Y Pwyllgor Cyfrifon Cyhoeddus a Gweinyddiaeth Gyhoeddus | Public Accounts and Public Administration Committee

Teithio Llesol yng Nghymru | Active Travel in Wales

Ymateb gan: Sefydliad Cynllunio Trefol Brenhinol | Evidence from: Royal Town Planning Institute

                                                              

                      

28th March 2025

Dear Sir/Madam,

Response to: Active Travel in Wales

 

The Royal Town Planning Institute (RTPI) is the largest professional body for town planners in the UK and Europe and represents around 27,000 members in over 80 countries worldwide, with approximately 1,300 members in Wales. The Institute has been shaping planning policy and raising professional standards for over 100 years and is the only body in the UK to confer Chartered status to planners, the highest professional qualification. The RTPI champions the power of planning in creating prosperous places and vibrant communities. Our ambition is to promote healthy, socially inclusive, economically, and environmentally sustainable places. 

Thank you for the opportunity to respond to the above Inquiry.

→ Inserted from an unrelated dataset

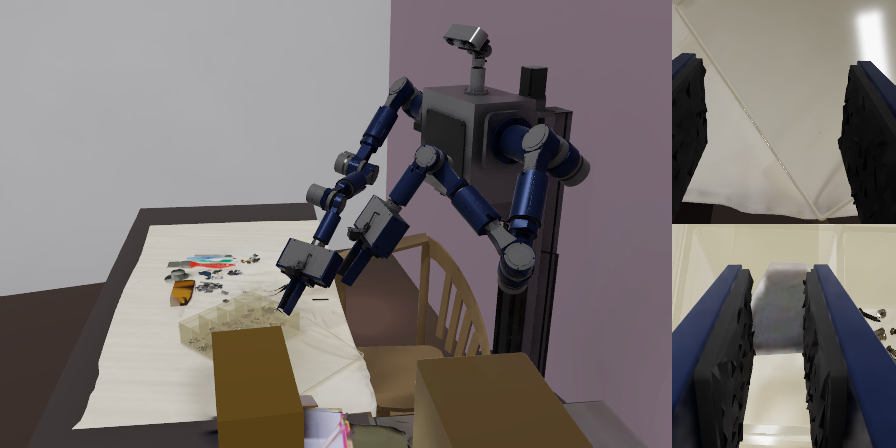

RTPI Cymru fully supports the objectives of the Active Travel (Wales) Act 2013.  Many of the towns, cities and neighbourhoods in the UK and elsewhere most noted for the quality of their built environment are those where people can get around easily on foot or by bicycle. Active Travel is a key component of ‘liveable’ communities.  The prevalence of motorised transport presents a continuing challenge to planners and other built environment professionals seeking to create the attractive, healthy, vibrant and sustainable places which most people aspire to live in.  

We have the following comments in response to the Senedd’s Inquiry into Active Travel.

Opportunities for improved mainstreaming of Active Travel considerations in wider policy and programmes.

 

We welcome the clarity provided by Llwybr Newydd and the ambition of aligning land use and transport planning at a regional level via emerging Regional Transport Plans (RTPs) and

Strategic Development Plans, and at a local level, alignment of Active Travel Network Maps (ATNM) and Local Development Plans (LDPs).  Emerging LDPs are starting to properly realise this clear policy intent and aligned SDPs and RTPs will strengthen this further.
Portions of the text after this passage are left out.